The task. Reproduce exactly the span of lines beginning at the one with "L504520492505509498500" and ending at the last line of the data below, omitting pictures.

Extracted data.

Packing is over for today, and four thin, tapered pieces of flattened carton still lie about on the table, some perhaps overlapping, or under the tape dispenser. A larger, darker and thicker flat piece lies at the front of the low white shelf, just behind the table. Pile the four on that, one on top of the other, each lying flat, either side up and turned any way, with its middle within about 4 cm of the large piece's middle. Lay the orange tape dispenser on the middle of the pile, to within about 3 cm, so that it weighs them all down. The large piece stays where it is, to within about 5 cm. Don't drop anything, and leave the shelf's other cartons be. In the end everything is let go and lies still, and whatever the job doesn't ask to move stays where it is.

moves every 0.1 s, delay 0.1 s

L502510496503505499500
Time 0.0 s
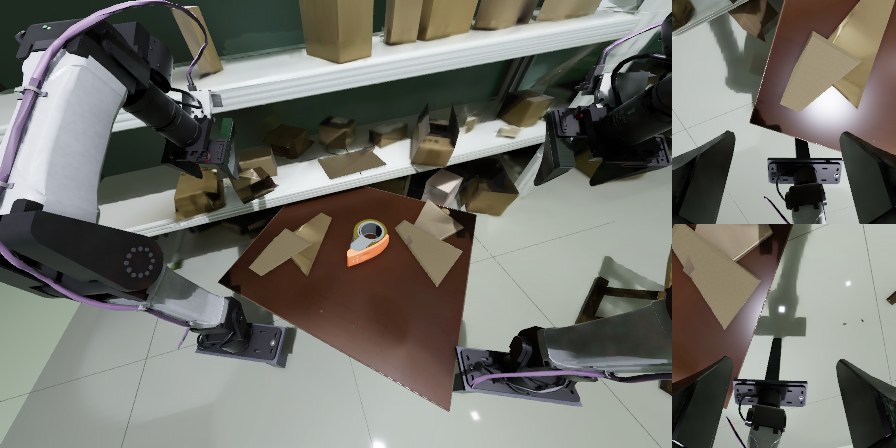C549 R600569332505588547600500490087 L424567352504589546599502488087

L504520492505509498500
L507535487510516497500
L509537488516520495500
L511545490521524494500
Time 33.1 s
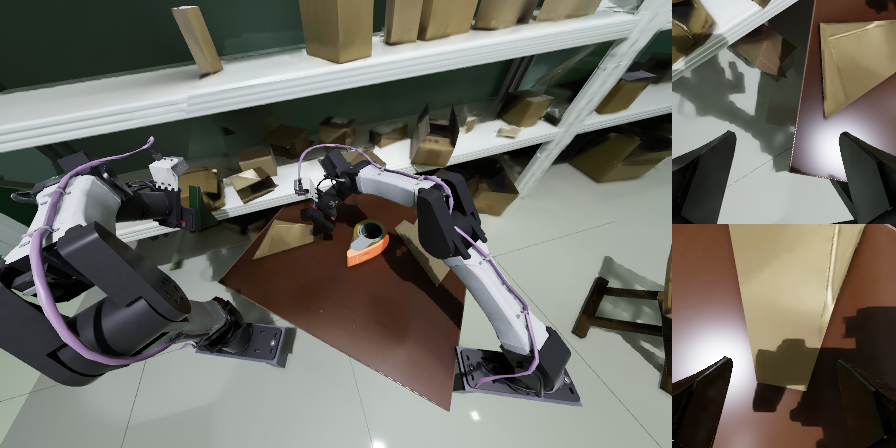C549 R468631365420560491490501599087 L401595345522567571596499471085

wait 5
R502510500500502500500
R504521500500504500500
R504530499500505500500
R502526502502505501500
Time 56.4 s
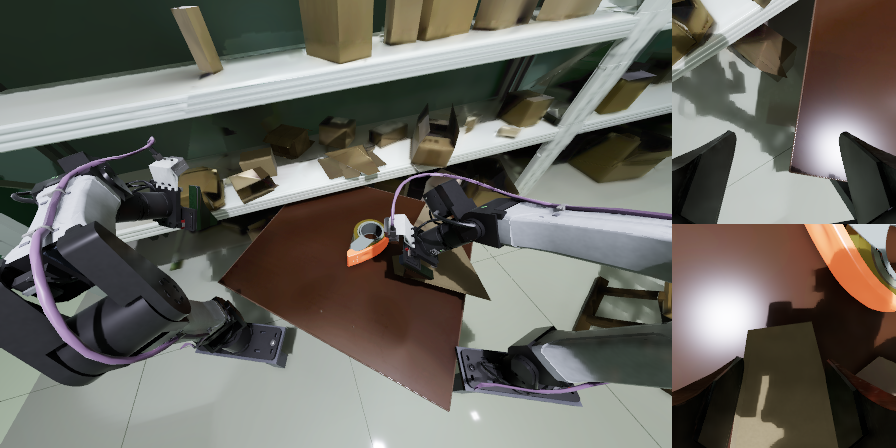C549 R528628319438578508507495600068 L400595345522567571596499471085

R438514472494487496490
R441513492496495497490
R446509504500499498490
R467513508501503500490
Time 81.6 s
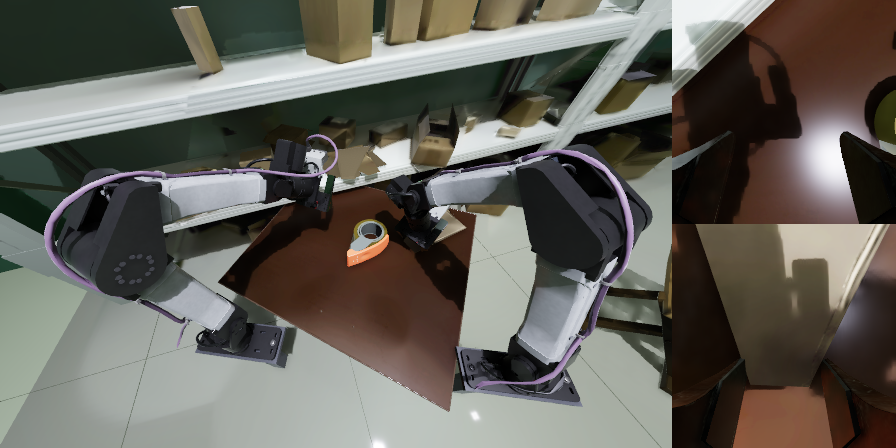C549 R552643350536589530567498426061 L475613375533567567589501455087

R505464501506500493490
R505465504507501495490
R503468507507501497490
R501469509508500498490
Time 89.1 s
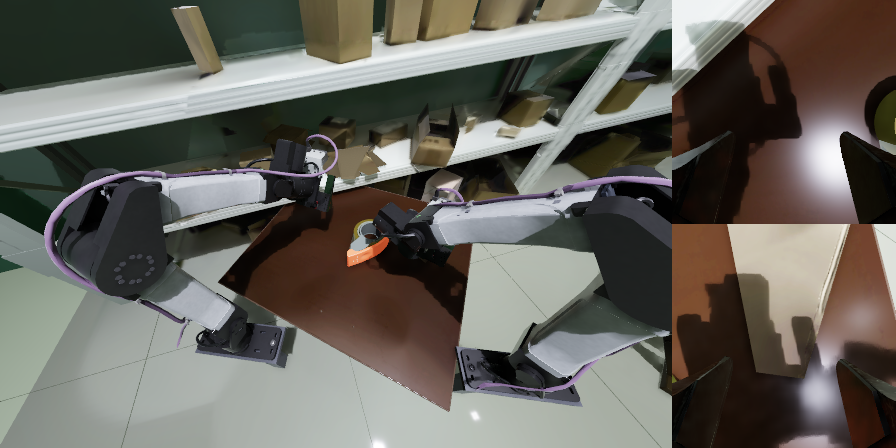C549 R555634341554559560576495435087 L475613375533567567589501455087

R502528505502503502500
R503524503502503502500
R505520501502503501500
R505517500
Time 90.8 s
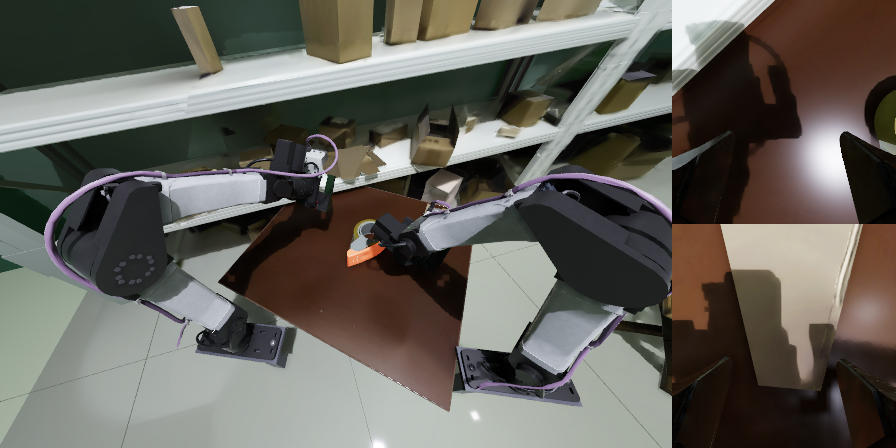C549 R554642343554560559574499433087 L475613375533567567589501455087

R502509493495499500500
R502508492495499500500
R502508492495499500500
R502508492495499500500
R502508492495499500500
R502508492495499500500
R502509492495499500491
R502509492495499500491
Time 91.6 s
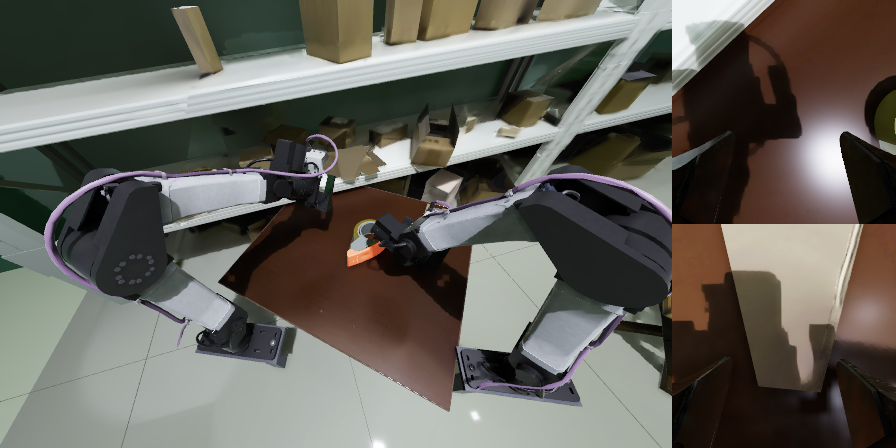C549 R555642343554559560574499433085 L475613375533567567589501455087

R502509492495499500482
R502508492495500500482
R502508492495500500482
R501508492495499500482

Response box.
L504520492505509498500
L507535487510516497500
L509537488516520495500
L511545490521524494500
Time 33.1 s
C549 R468631365420560491490501599087 L401595345522567571596499471085

wait 5
R502510500500502500500
R504521500500504500500
R504530499500505500500
R502526502502505501500
Time 56.4 s
C549 R528628319438578508507495600068 L400595345522567571596499471085

R438514472494487496490
R441513492496495497490
R446509504500499498490
R467513508501503500490
Time 81.6 s
C549 R552643350536589530567498426061 L475613375533567567589501455087

R505464501506500493490
R505465504507501495490
R503468507507501497490
R501469509508500498490
Time 89.1 s
C549 R555634341554559560576495435087 L475613375533567567589501455087

R502528505502503502500
R503524503502503502500
R505520501502503501500
R505517500
Time 90.8 s
C549 R554642343554560559574499433087 L475613375533567567589501455087

R502509493495499500500
R502508492495499500500
R502508492495499500500
R502508492495499500500
R502508492495499500500
R502508492495499500500
R502509492495499500491
R502509492495499500491
Time 91.6 s
C549 R555642343554559560574499433085 L475613375533567567589501455087

R502509492495499500482
R502508492495500500482
R502508492495500500482
R501508492495499500482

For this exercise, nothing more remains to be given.